73–75 — Haunted Hill
This specific peak — whichever hill the party is currently on or approaching — has a Named spirit tied to it. The spirit is not immediately attacking. It is territorial, which means it is asserting presence rather than hunting. Manifestations: persistent cold that does not match the wind direction, animals (horses, dogs, any pack animals) refusing to approach the summit, stones that are slightly displaced between one look and the next, a faint sound at the threshold of hearing that changes when the party changes direction.
The spirit cannot be fought conventionally. It can be turned by a Cleric as a Wraith, which drives it back to the peak for the rest of the day. A Rootstone Keeper or Druid who knows the appropriate greeting for territorial hill spirits — pressing the back of one hand to the forehead, three deliberate breaths, a spoken acknowledgment that this is its ground and the party is passing through — can move through the territory without incident. A character who has spent significant time with Velkari may know this.
If the party camps on the hill without acknowledgment, someone wakes at 3am with a clear certainty that they are being watched from very close. They are correct. Nothing happens if they do not act on it.
80–82 — Life Force Spirit Attack
This encounter has no visible monster. One PC (referee's choice, or the one with the lowest current hit points as a proxy for vulnerability) begins losing 1 Constitution per day. There is no obvious cause. Ability score loss from this effect cannot be recovered by rest or healing magic alone.
The explanation: a hostile practitioner — a sorcerer, a bitter Keeper gone wrong, someone the party wronged or who was wronged by someone they are associated with — has identified the external anchor of this PC's life force spirit (the specific rock, tree, or body of water it is attached to) and is working to damage or drive it away.

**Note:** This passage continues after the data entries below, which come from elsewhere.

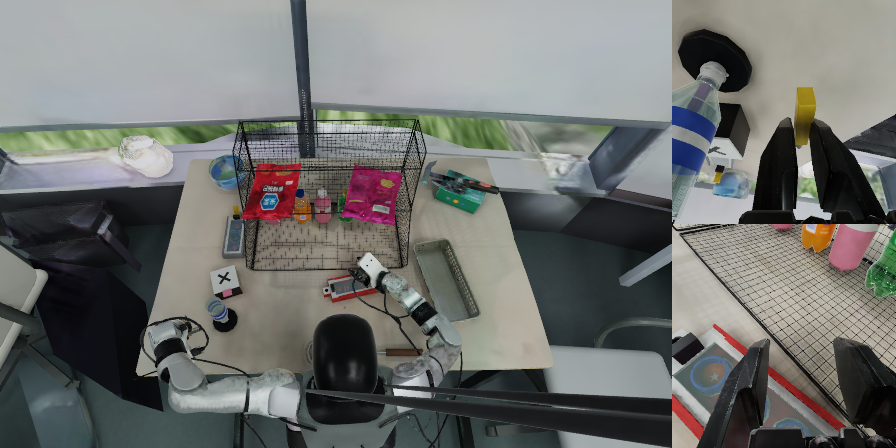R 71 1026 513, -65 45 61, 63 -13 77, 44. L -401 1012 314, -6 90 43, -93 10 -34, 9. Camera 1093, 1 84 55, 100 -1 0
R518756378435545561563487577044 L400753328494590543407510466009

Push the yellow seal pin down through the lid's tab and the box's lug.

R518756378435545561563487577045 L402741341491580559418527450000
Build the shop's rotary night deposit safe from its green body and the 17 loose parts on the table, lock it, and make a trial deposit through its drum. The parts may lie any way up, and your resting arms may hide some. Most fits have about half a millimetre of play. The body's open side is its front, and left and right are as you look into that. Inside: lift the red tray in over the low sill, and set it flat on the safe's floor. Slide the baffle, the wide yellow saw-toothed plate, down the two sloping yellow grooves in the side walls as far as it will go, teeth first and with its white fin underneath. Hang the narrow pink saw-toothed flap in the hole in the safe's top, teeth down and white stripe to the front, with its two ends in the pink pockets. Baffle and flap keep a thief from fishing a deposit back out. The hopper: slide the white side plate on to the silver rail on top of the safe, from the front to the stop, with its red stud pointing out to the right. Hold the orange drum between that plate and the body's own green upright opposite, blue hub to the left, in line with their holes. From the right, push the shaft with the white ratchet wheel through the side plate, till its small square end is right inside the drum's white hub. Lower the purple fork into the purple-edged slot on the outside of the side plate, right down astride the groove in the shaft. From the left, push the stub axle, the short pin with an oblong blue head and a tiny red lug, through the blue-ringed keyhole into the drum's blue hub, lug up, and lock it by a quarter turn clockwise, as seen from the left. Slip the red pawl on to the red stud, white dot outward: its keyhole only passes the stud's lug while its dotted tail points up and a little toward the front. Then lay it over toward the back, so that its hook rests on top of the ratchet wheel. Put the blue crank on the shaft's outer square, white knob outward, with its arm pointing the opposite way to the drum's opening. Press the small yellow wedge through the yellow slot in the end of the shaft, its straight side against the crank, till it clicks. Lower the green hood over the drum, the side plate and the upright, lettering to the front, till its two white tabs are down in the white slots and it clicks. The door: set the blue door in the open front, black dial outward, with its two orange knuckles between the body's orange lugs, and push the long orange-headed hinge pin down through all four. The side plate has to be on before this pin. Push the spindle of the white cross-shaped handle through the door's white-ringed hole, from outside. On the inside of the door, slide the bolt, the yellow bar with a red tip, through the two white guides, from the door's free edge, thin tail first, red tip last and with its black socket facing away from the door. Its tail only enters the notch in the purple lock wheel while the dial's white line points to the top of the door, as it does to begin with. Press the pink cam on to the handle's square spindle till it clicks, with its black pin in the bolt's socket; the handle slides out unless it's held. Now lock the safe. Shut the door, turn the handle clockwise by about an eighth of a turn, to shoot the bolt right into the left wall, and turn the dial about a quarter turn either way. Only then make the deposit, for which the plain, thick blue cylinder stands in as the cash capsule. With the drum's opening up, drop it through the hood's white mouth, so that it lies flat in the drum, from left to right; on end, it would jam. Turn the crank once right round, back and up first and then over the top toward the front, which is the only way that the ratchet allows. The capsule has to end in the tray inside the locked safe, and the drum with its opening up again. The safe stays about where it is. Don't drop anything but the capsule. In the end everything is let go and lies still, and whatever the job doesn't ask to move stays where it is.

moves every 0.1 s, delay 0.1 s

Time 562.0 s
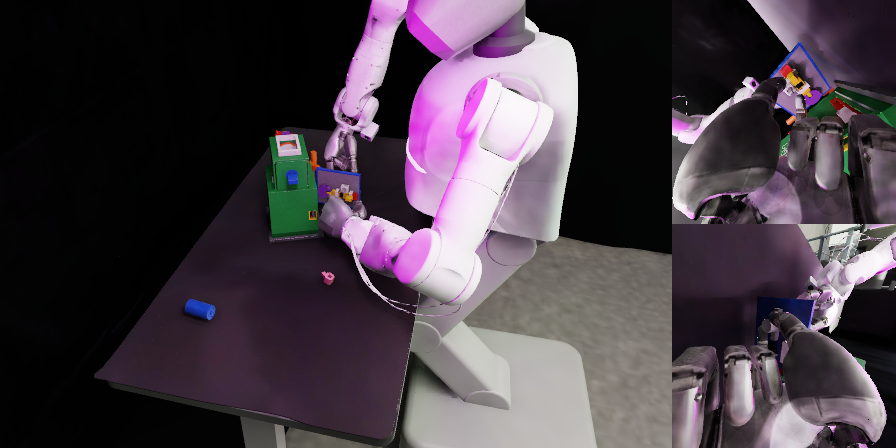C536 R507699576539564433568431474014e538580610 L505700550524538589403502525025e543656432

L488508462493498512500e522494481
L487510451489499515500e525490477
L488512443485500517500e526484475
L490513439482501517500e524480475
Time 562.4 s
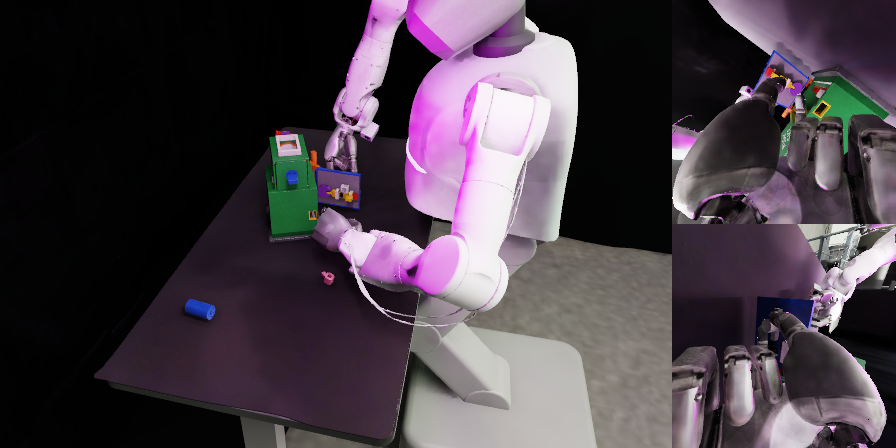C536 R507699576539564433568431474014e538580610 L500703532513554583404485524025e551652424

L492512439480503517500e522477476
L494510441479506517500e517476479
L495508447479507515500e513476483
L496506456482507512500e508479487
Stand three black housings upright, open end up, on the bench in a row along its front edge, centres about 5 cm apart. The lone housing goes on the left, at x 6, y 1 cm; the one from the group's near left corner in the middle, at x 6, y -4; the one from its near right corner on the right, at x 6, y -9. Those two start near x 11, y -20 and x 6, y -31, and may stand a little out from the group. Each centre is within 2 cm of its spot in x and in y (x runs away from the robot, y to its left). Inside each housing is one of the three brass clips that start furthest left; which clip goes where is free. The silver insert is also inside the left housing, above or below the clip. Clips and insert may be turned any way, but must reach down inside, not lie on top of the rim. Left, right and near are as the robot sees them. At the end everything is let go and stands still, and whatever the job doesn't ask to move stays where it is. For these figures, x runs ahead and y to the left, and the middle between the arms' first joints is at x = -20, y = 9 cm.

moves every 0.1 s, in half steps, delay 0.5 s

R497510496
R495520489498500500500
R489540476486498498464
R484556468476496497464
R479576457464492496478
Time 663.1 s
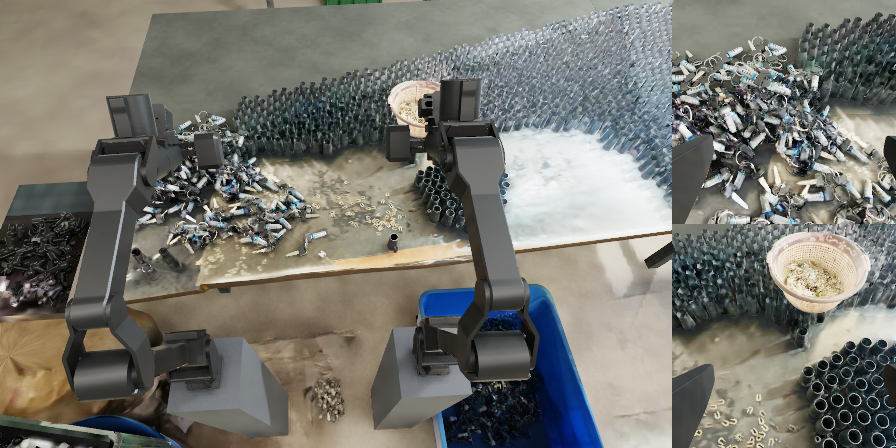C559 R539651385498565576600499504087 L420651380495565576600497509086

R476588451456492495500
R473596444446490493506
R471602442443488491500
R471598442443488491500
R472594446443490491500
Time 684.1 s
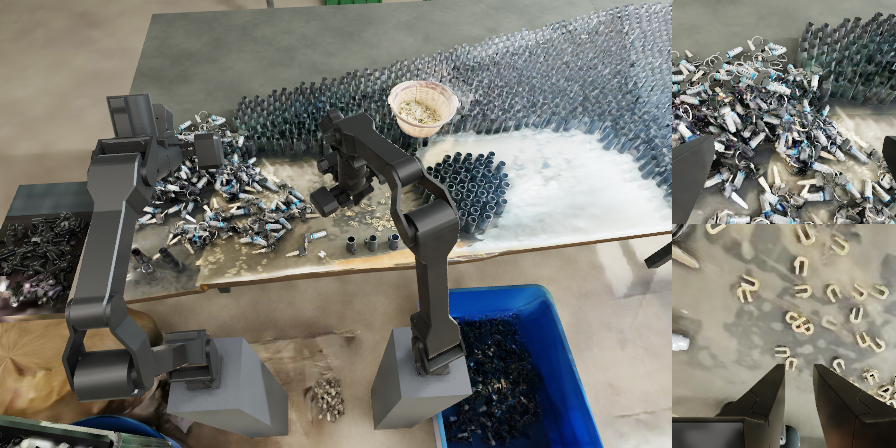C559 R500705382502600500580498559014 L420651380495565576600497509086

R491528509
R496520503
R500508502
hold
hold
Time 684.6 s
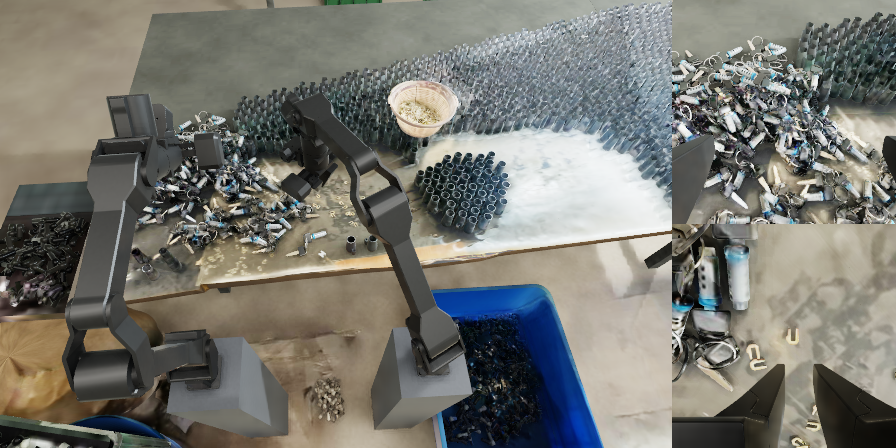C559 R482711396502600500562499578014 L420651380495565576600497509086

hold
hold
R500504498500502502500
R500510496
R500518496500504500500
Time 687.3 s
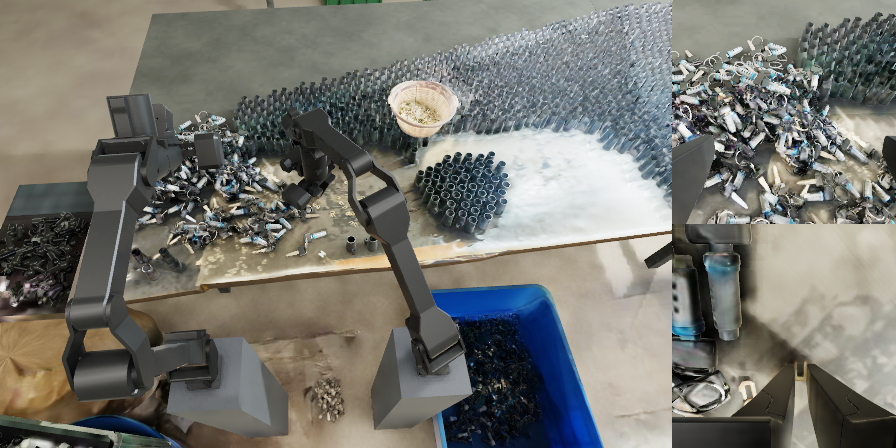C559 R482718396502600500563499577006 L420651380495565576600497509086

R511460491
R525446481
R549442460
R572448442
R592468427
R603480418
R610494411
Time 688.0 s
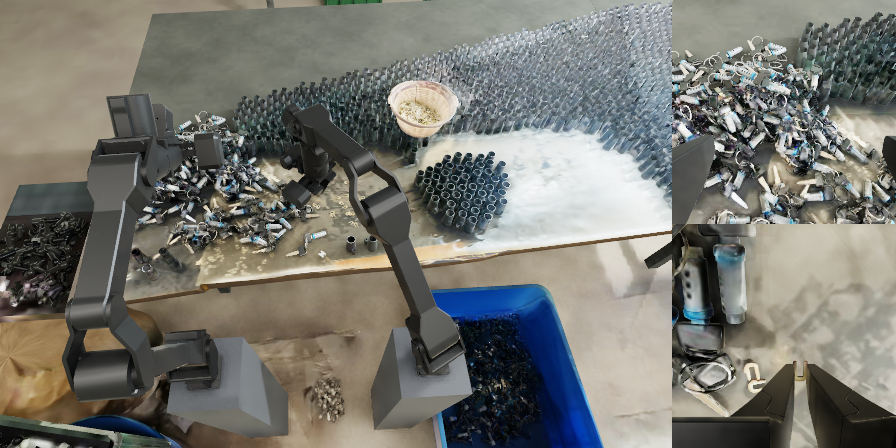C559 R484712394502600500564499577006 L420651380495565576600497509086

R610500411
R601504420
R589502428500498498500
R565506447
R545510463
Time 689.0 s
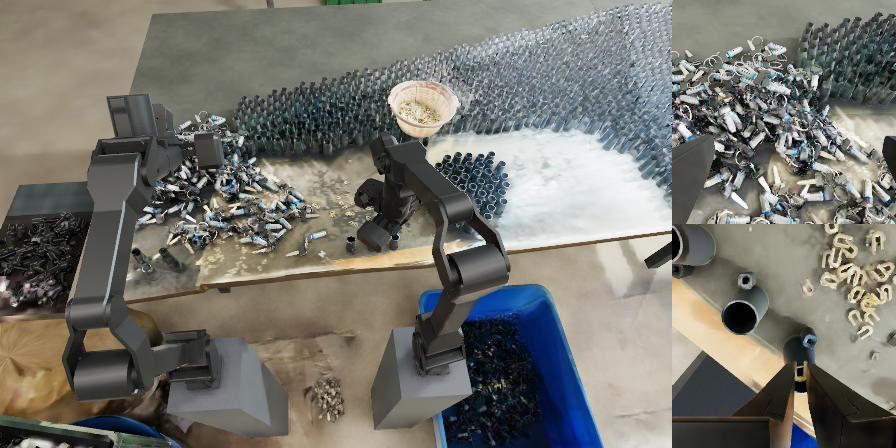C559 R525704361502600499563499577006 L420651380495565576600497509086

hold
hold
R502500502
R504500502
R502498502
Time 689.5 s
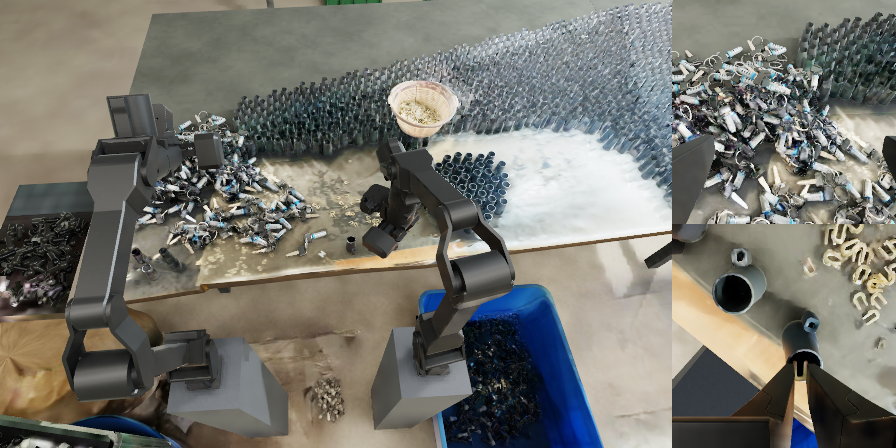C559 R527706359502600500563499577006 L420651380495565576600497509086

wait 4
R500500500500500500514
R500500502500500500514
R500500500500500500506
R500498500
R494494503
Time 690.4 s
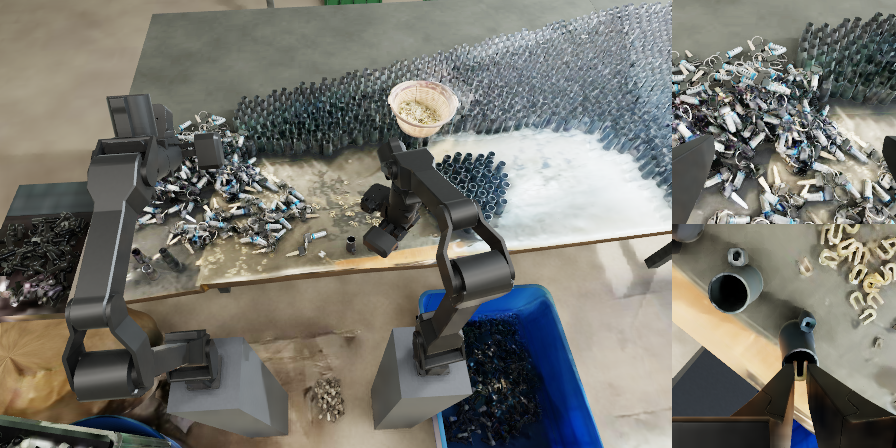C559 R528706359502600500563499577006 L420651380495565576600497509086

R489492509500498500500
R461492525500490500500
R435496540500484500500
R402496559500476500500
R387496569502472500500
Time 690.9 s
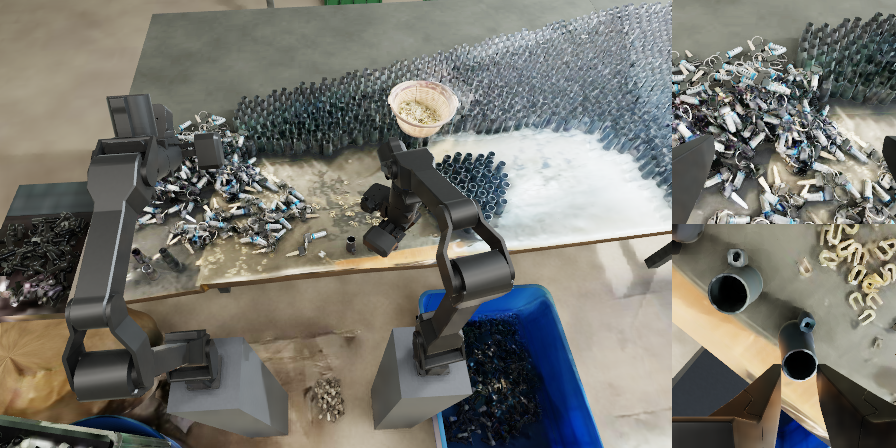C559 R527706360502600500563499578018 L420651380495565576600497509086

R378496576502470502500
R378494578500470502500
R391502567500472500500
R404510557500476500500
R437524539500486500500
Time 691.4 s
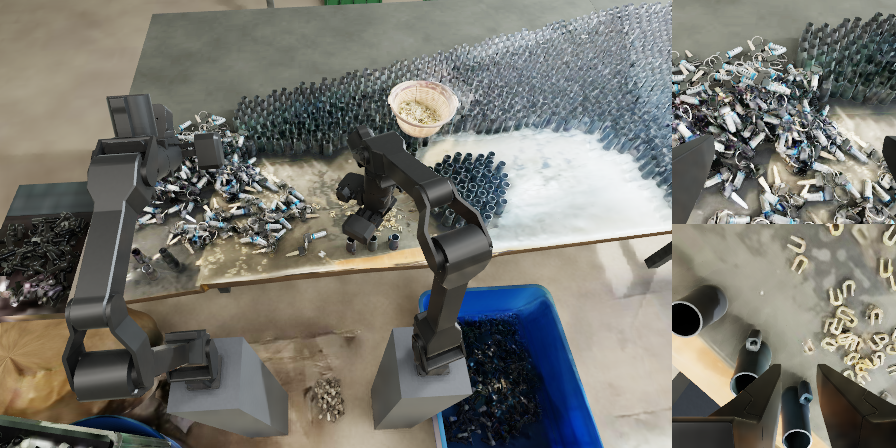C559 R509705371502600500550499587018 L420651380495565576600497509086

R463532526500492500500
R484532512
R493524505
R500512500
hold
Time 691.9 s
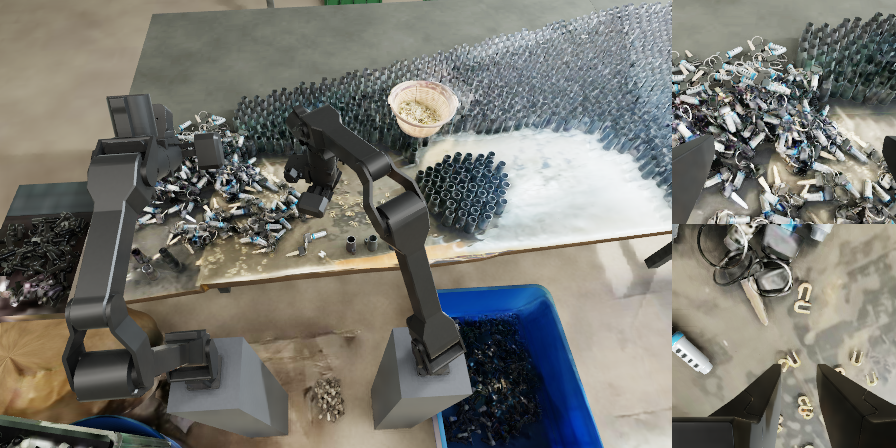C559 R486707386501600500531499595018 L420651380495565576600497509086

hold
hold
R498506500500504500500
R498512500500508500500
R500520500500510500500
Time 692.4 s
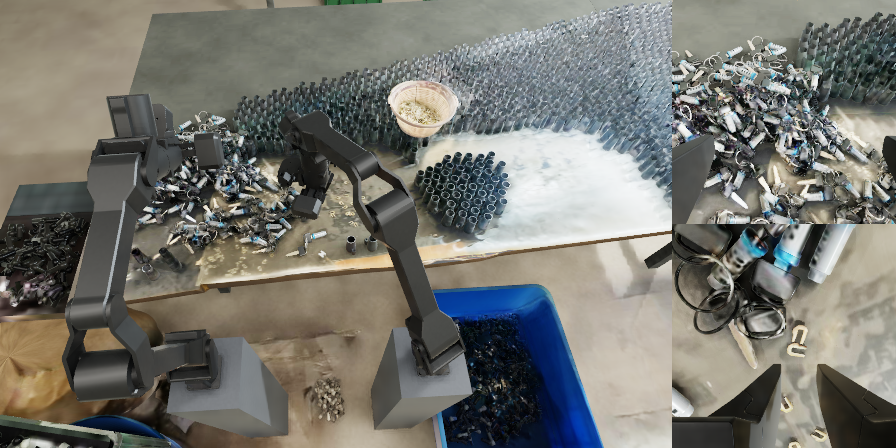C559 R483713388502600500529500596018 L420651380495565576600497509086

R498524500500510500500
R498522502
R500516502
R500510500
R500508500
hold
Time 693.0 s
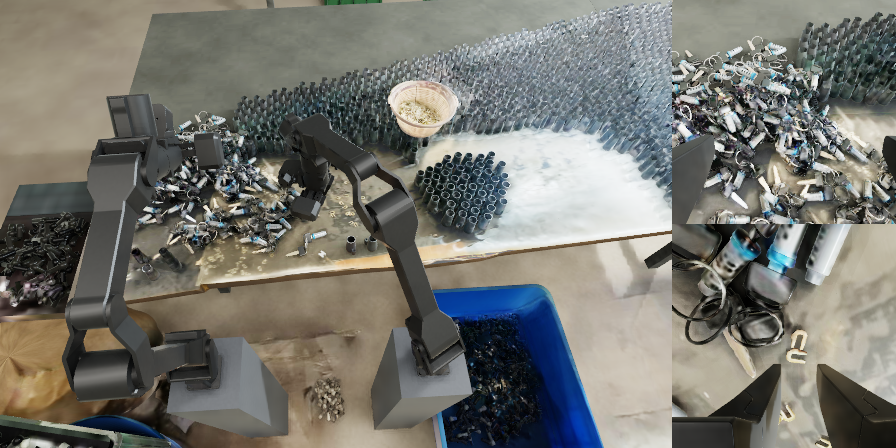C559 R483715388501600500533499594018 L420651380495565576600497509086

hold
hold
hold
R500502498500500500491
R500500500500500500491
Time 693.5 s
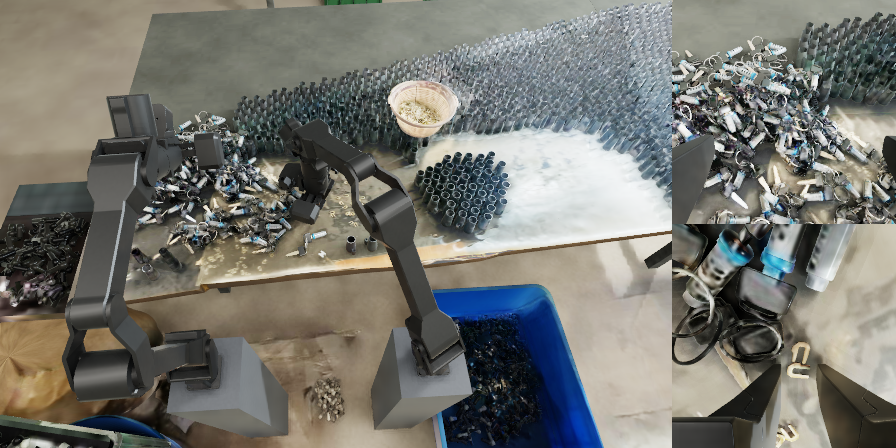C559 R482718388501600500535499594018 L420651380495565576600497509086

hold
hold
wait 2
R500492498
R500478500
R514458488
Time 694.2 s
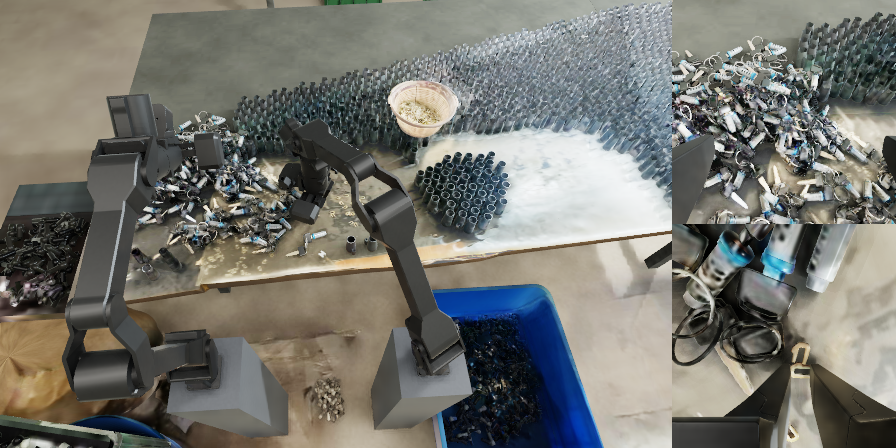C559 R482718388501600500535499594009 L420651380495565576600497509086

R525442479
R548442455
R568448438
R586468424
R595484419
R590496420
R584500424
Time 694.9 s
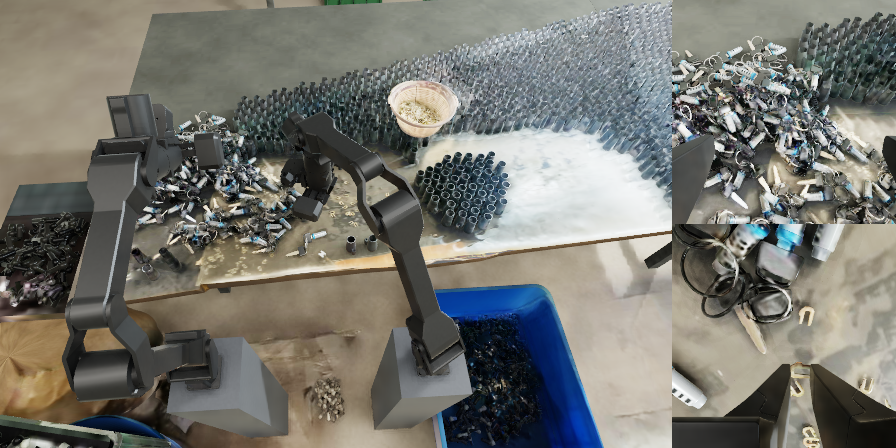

Diagnosis requires a Cleric's Detect Magic, a Druid's commune with nature equivalent, or consultation with a Rootstone Keeper or similar specialist. Once diagnosed, resolution requires finding and protecting the anchor, performing a thread cross ceremony to call the spirit back, or locating and stopping the practitioner. A Cleric's Cure Disease does not resolve this but halts the Constitution loss for 24 hours.
This encounter works best as a slow-burn complication that overlaps with other sessions rather than a single encounter. Introduce it, let it fester, and let the party work out what is happening.